La pièce "Les Poètes de sept ans" contient une partie étonnante qui, forcément, suppose un rapprochement avec les "mouches" de "Voyelles". Le poète dit qu'il rêvait "la prairie amoureuse", et un dispositif de rimes internes fait s'accoupler : "prairie amoureuse" et "houles lumineuses". Les adjectifs qui partagent le même suffixe sont en rejet par rapport aux délimitations des hémistiches et vers : "amoureuse" et "lumineuses". Le couplage permet de ramener l'amour à une idée de lumière, et notez que cela entre en résonance avec le paradoxe du "A noir" qui est considéré comme une couleur malgré son appartenance à l'ombre qui est en principe absence de lumière. La "prairie amoureuse" permet de songer à "Credo in unam" et une prairie amoureuse cela suppose le constat d'une vie miniature des insectes, et par conséquent une beauté paradoxale, l'amour vécu par les bestioles pour le dire en une expression qui devrait parler à tout le monde. Rimbaud parle encore de "pubescences d'or" dans ce développement sur "la prairie amoureuse". La sève fascinante qui conduit à la vie, aux belles éclosions, n'est pas toujours ragoûtante, il faut connaître un peu sa botanique comme le dit encore significativement Rimbaud dans une pièce destinée à Banville un peu plus tard dans la même année.

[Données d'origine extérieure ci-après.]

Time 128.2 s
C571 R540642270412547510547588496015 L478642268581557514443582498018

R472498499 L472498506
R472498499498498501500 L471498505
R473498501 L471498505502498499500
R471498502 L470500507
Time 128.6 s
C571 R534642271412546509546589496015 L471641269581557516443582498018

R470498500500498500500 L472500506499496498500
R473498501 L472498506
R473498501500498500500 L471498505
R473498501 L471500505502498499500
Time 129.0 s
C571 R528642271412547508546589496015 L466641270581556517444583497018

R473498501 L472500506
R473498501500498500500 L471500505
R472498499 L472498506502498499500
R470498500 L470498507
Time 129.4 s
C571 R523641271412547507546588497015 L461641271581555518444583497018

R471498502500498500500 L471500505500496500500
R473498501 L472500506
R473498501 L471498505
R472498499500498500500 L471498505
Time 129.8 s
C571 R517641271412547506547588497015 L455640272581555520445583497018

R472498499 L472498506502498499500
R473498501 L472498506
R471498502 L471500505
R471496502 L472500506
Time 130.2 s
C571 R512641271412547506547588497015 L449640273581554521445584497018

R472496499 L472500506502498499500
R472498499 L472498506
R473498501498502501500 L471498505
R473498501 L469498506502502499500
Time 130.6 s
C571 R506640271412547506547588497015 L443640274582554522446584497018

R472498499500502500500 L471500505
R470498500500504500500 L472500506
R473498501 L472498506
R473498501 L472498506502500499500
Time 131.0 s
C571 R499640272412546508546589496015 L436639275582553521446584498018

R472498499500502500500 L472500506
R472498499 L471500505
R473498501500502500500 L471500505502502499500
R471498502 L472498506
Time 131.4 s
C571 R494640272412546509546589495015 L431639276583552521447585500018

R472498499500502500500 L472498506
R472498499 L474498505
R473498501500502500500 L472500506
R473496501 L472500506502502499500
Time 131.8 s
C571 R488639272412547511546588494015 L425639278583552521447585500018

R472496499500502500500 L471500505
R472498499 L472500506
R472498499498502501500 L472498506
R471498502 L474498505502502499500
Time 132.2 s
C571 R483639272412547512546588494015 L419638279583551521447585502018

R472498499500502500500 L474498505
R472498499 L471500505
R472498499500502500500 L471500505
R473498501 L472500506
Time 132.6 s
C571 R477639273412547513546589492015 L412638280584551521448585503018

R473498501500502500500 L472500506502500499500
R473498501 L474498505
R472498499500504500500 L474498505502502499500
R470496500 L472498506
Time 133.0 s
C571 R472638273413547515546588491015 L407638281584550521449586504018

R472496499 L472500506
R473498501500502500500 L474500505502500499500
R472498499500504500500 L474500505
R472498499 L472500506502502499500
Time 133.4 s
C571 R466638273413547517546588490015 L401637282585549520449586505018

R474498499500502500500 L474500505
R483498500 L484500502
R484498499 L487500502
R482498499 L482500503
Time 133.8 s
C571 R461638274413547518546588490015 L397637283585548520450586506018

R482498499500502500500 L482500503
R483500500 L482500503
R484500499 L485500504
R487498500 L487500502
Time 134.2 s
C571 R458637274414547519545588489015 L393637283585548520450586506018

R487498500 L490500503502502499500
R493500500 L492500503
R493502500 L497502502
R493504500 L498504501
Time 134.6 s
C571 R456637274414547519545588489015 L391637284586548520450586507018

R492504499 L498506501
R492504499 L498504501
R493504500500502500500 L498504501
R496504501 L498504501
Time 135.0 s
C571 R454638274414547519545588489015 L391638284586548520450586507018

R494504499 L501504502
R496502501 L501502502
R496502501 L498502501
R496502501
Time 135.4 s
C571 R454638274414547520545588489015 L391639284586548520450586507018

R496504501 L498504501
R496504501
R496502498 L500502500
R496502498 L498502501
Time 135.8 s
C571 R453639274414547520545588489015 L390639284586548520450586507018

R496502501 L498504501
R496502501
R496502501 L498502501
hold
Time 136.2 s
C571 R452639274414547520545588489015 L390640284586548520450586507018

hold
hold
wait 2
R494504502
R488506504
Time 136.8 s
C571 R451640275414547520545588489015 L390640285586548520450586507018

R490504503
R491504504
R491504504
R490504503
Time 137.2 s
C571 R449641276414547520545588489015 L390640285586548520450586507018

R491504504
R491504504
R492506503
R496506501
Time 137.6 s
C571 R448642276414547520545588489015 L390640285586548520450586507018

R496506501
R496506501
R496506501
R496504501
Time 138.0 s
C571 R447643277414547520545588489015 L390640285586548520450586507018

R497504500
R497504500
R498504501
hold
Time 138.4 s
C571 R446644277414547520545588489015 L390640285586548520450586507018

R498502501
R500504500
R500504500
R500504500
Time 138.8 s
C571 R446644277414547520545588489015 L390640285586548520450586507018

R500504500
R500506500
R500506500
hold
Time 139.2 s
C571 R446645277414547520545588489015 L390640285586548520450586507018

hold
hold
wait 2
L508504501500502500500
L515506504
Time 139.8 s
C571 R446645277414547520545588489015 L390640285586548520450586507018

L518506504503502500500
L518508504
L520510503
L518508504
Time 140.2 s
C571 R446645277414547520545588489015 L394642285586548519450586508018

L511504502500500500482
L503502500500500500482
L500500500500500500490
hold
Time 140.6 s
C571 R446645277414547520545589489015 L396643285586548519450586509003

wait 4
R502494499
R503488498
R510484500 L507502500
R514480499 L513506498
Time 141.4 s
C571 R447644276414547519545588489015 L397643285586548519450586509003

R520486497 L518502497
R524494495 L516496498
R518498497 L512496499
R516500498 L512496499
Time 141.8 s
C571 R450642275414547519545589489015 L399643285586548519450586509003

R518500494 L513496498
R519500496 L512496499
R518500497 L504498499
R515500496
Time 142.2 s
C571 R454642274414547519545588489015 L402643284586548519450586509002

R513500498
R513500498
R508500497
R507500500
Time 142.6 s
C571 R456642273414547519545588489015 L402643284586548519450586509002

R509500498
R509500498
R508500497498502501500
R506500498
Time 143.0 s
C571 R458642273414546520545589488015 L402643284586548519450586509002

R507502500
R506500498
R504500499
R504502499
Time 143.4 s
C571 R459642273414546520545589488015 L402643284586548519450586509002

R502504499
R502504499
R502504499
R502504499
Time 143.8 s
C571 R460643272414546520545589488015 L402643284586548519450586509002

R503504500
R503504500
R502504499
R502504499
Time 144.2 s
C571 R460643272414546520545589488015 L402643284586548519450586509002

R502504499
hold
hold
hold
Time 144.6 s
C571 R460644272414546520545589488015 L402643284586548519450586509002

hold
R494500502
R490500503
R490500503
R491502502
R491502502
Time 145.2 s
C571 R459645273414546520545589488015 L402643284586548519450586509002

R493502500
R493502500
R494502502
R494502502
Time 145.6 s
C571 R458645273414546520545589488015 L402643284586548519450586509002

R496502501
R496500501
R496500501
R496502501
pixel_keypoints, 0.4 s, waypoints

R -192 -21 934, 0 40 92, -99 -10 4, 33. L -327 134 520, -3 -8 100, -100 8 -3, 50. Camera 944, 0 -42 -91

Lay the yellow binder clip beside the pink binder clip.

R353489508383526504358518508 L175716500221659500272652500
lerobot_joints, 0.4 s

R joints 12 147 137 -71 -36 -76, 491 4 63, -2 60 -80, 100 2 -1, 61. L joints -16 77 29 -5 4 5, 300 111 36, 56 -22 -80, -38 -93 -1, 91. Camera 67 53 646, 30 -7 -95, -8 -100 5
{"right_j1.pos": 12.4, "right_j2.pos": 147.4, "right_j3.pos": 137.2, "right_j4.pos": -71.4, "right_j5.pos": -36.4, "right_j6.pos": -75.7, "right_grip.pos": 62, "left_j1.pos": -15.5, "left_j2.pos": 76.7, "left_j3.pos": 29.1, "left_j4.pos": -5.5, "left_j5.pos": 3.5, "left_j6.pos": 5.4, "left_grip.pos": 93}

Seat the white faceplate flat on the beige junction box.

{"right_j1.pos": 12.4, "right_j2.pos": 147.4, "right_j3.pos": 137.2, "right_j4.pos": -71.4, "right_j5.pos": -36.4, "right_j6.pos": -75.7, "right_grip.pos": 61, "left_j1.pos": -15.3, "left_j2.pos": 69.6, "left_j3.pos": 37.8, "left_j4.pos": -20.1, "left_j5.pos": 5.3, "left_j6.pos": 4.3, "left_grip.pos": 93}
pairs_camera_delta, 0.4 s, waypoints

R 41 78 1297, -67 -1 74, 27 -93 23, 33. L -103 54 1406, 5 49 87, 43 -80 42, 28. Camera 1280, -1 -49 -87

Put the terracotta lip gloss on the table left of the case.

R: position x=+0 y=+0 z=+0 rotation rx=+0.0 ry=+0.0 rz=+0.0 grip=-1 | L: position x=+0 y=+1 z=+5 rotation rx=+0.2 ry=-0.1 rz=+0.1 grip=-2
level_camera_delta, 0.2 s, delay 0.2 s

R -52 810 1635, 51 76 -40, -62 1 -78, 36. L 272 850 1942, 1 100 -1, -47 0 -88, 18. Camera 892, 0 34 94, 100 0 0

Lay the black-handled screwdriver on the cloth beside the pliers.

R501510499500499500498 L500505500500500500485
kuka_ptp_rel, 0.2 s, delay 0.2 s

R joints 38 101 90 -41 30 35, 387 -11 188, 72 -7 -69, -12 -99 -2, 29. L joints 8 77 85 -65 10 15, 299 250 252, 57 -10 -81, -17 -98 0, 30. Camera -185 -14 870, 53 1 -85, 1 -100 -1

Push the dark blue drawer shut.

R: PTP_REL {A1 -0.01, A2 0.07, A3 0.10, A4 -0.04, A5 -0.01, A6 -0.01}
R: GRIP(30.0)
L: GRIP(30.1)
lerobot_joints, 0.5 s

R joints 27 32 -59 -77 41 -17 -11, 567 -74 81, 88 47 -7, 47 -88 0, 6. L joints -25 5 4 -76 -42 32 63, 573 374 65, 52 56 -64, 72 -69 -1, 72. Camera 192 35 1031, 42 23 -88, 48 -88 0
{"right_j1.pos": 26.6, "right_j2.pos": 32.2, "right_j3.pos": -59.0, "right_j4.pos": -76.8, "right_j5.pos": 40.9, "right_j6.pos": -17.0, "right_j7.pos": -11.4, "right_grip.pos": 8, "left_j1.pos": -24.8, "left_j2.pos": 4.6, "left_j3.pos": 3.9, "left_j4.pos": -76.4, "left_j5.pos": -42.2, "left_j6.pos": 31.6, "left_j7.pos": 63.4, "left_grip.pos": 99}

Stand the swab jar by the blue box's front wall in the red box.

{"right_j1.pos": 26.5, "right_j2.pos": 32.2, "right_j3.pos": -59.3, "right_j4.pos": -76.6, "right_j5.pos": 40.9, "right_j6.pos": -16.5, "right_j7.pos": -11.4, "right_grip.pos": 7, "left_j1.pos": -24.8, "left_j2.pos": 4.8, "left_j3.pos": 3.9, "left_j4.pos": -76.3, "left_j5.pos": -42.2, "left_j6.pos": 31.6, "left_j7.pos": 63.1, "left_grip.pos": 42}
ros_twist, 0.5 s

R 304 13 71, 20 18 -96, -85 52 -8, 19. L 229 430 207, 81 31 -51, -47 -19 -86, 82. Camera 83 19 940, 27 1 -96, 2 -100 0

Et j'en viens à un autre extrait significatif dont il m'apparaît avec évidence qu'il doit être rapproché des "puanteurs cruelles" de "Voyelles", une fois établi le contact entre "prairie amoureuse" et "mouches éclatantes", c'est celui de l'enfant, tristement "pommadé", qui se réfugie dans la "fraîcheur des latrines" et y livre "sa narine". Nous sommes bien dans une représentation olfactive qui inverse les valeurs. Et nous avons dans "Les Poètes de sept ans", un rejet explicite de la cure sociale qui fait l'enfant bien propre avec une chaste pensée chrétienne dans son observation du monde. Et je prétends depuis assez longtemps déjà que c'est bien ainsi qu'il faut lire l'inversion du "A noir" dans "Voyelles". Mon premier article sur "Voyelles" avait encore pas mal de défauts, mais il a été publié il y a maintenant vingt ans dans le volume n°19 de la revue Parade sauvage paru en décembre 2003.
Les rimbaldiens n'ont rien fait de cette thèse, mais surtout ils ne l'ont pas contredite, et les lectures ironiques du sonnet "Voyelles" qui forcément en font fi n'arrivent pas à s'imposer, ne convainquent pas, ne font pas consensus.
Et j'ai cité en passant un extrait de "Ce qu'on dit au poète à propos de fleurs", ce qui m'amène à vous en citer un autre : "Une fleur, romarin ou lys, / Vaut-elle un excrément d'oiseau..." Le romarin et l'excrément jouent sur l'olfactif, comme ils jouent sur l'impact visuel beau et laid. Pareil pour l'opposition du lys à l'excrément. Rimbaud ira plus loin avec l'image du "pleur de chandelle", mais ici je fixe définitivement que Rimbaud à plusieurs reprises, et au moins dans les trois poèmes suivants : "Les Poètes de sept ans", "Ce qu'on dit au poète à propos de fleurs" et "Voyelles", parle de la vie que nous méprisons parce que de prime abord repoussante à notre échelle des bestioles qu'on rencontre dans la Nature, ou bien sur les cadavres s'il nous est donné d'en voir, etc., et le but de Rimbaud n'est pas de remplacer la description du beau par du laid en singeant une exaltation, Rimbaud a bien évidemment un propos sur la réalité comme l'attestent les questions rhétoriques du poème adressé à Banville par lettre en août 1871.
Une fois cela bien clair dans les esprits, il devient décidément impossible de faire passer "Voyelles" pour le poème fumiste et ironique sans propos sérieux qu'on prétend. Non, ce poème n'est pas qu'une suite de facilités.